使用原始的mvn 在使用 small 训练可以正常收敛,但是使用large 时则出现不收敛情况,使用3卡V100 进行finetune。
I use finetune.py recipe to finetune paraformer-large offline model, config.yaml you can refer to config.yaml and set ctc_weight to 0.3, and mvn file has not been modified
感谢 luo 大佬,我们测试下,有结果会在此issue 回复,Thx
训练至 54 轮, loss ctc 才开始出现下降现象,训练才开始正常,是不是学习率太低的原因?
You can refer to my configuration and quickly verify it.

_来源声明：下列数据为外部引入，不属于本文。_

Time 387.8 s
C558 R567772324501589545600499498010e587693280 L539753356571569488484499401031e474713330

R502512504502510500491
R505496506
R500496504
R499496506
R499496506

okay, Thanks for your kindly reply.
I use finetune.py recipe to finetune paraformer-large offline model, config.yaml you can refer to config.yaml and set ctc_weight to 0.3, and mvn file has not been modified
=============== 通过您的模型配置方法,我们发现CTC头确实很快就可以收敛,但是最终收敛测试精度上CTC比decoder端差了接近10个点以上, 请问是什么问题?如下是训练日志,20轮以后出现了问题。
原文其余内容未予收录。